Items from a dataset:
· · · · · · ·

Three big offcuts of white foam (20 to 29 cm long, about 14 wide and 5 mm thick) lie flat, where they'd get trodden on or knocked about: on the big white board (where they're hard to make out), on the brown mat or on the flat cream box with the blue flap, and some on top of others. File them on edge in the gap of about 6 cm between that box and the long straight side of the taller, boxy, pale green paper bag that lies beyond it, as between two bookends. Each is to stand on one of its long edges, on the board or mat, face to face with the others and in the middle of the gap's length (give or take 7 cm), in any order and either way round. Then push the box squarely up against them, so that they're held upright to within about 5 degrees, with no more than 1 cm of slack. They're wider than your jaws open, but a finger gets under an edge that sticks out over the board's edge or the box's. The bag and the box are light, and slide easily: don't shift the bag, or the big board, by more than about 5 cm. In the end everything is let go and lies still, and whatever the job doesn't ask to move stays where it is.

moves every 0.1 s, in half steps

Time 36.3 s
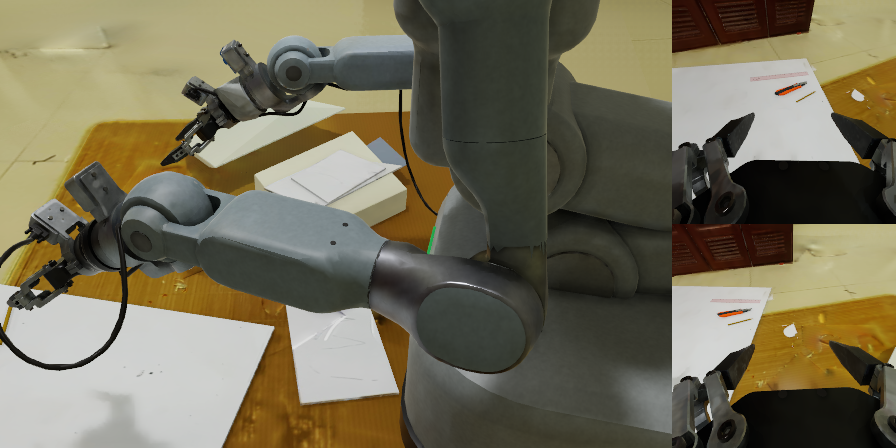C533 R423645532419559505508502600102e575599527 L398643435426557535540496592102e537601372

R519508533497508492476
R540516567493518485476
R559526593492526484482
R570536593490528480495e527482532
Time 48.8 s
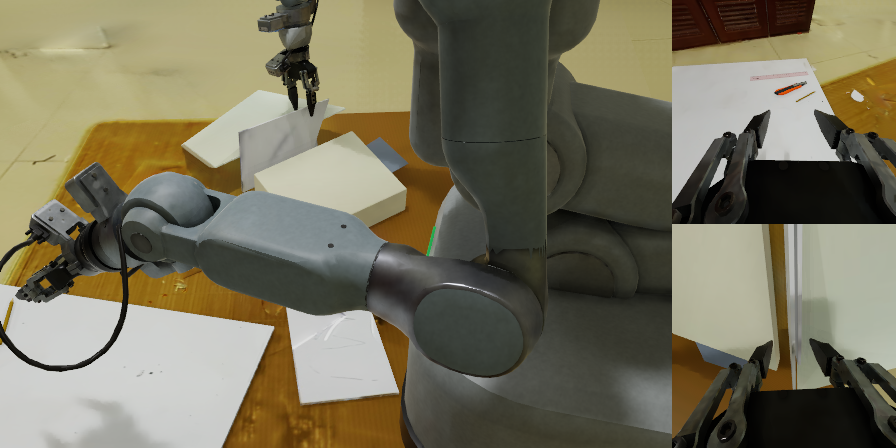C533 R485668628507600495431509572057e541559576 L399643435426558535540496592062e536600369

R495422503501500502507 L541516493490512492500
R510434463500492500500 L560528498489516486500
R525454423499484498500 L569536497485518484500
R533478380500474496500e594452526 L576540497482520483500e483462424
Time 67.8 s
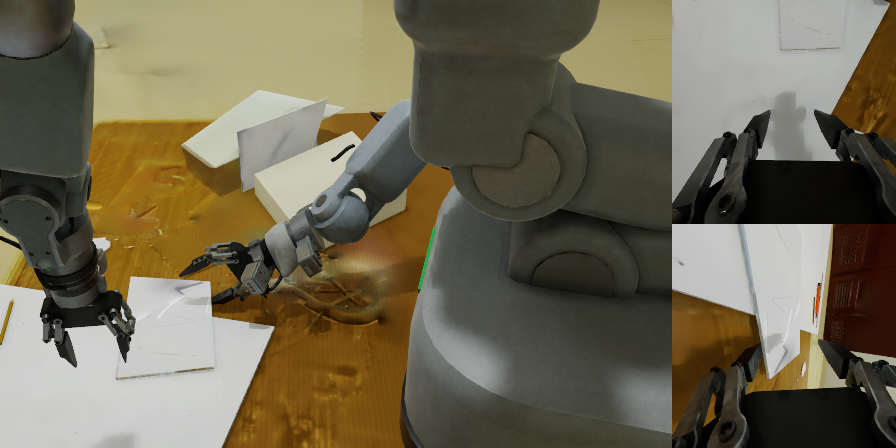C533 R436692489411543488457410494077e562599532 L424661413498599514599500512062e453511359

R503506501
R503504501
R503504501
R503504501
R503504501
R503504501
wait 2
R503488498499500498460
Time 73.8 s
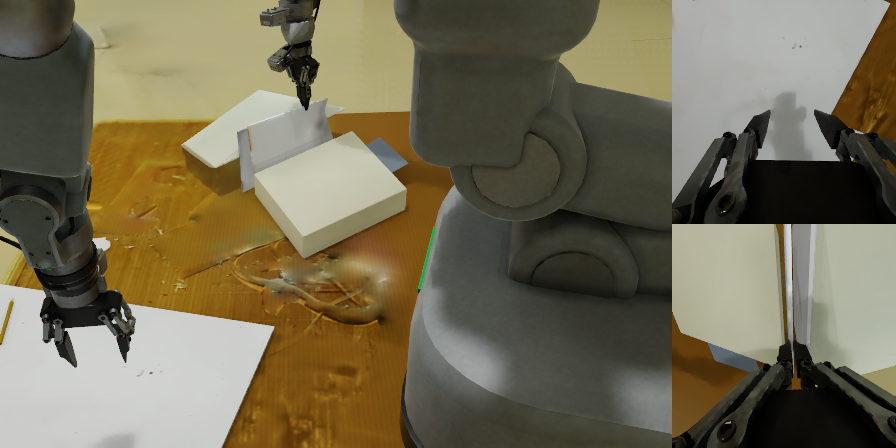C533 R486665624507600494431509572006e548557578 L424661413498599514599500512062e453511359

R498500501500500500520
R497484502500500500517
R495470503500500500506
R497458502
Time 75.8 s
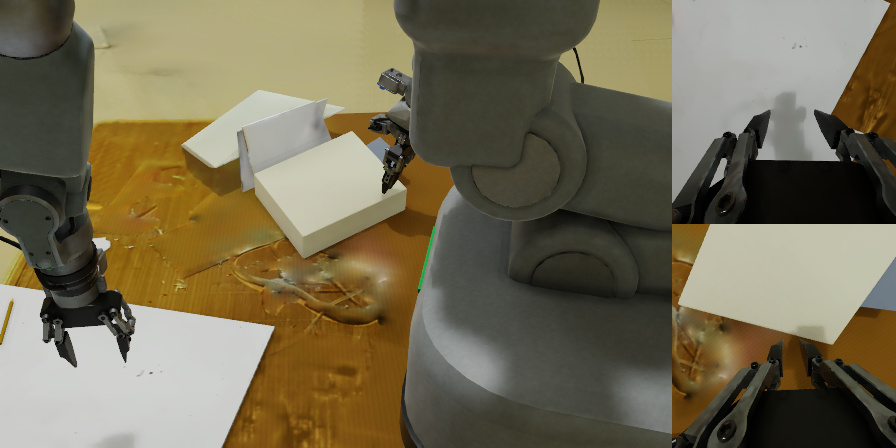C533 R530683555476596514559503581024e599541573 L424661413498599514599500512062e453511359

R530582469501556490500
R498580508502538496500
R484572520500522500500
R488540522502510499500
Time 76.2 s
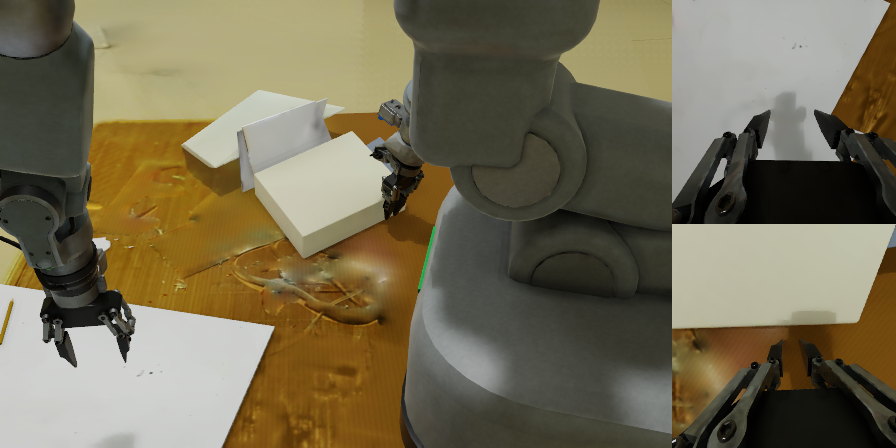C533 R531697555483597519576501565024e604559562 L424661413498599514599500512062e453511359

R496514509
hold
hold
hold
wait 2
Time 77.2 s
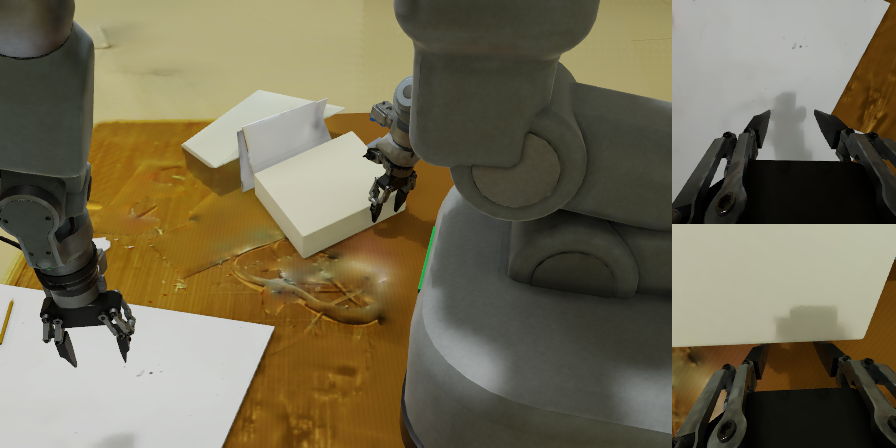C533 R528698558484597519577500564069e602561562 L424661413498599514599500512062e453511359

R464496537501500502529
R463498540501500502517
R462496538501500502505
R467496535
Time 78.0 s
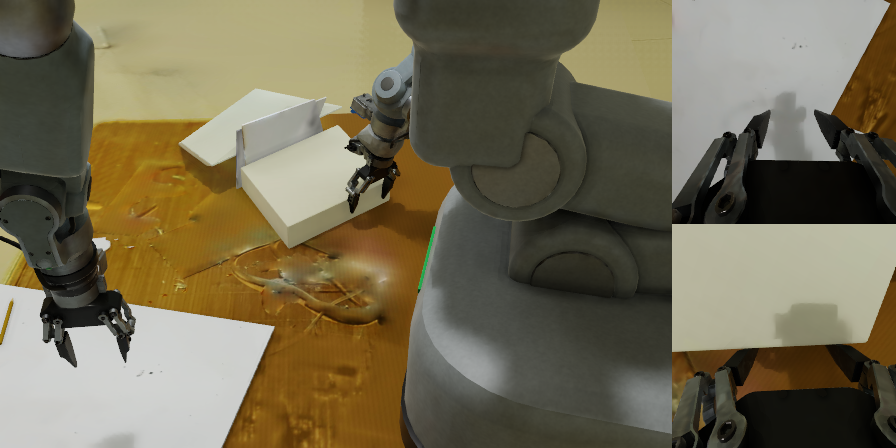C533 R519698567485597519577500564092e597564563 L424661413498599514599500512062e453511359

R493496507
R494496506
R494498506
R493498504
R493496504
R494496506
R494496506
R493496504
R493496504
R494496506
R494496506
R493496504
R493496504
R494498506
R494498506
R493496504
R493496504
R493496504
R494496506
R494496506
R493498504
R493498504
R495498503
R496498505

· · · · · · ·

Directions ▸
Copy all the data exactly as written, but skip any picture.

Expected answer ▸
Three big offcuts of white foam (20 to 29 cm long, about 14 wide and 5 mm thick) lie flat, where they'd get trodden on or knocked about: on the big white board (where they're hard to make out), on the brown mat or on the flat cream box with the blue flap, and some on top of others. File them on edge in the gap of about 6 cm between that box and the long straight side of the taller, boxy, pale green paper bag that lies beyond it, as between two bookends. Each is to stand on one of its long edges, on the board or mat, face to face with the others and in the middle of the gap's length (give or take 7 cm), in any order and either way round. Then push the box squarely up against them, so that they're held upright to within about 5 degrees, with no more than 1 cm of slack. They're wider than your jaws open, but a finger gets under an edge that sticks out over the board's edge or the box's. The bag and the box are light, and slide easily: don't shift the bag, or the big board, by more than about 5 cm. In the end everything is let go and lies still, and whatever the job doesn't ask to move stays where it is.

moves every 0.1 s, in half steps

Time 36.3 s
C533 R423645532419559505508502600102e575599527 L398643435426557535540496592102e537601372

R519508533497508492476
R540516567493518485476
R559526593492526484482
R570536593490528480495e527482532
Time 48.8 s
C533 R485668628507600495431509572057e541559576 L399643435426558535540496592062e536600369

R495422503501500502507 L541516493490512492500
R510434463500492500500 L560528498489516486500
R525454423499484498500 L569536497485518484500
R533478380500474496500e594452526 L576540497482520483500e483462424
Time 67.8 s
C533 R436692489411543488457410494077e562599532 L424661413498599514599500512062e453511359

R503506501
R503504501
R503504501
R503504501
R503504501
R503504501
wait 2
R503488498499500498460
Time 73.8 s
C533 R486665624507600494431509572006e548557578 L424661413498599514599500512062e453511359

R498500501500500500520
R497484502500500500517
R495470503500500500506
R497458502
Time 75.8 s
C533 R530683555476596514559503581024e599541573 L424661413498599514599500512062e453511359

R530582469501556490500
R498580508502538496500
R484572520500522500500
R488540522502510499500
Time 76.2 s
C533 R531697555483597519576501565024e604559562 L424661413498599514599500512062e453511359

R496514509
hold
hold
hold
wait 2
Time 77.2 s
C533 R528698558484597519577500564069e602561562 L424661413498599514599500512062e453511359

R464496537501500502529
R463498540501500502517
R462496538501500502505
R467496535
Time 78.0 s
C533 R519698567485597519577500564092e597564563 L424661413498599514599500512062e453511359

R493496507
R494496506
R494498506
R493498504
R493496504
R494496506
R494496506
R493496504
R493496504
R494496506
R494496506
R493496504
R493496504
R494498506
R494498506
R493496504
R493496504
R493496504
R494496506
R494496506
R493498504
R493498504
R495498503
R496498505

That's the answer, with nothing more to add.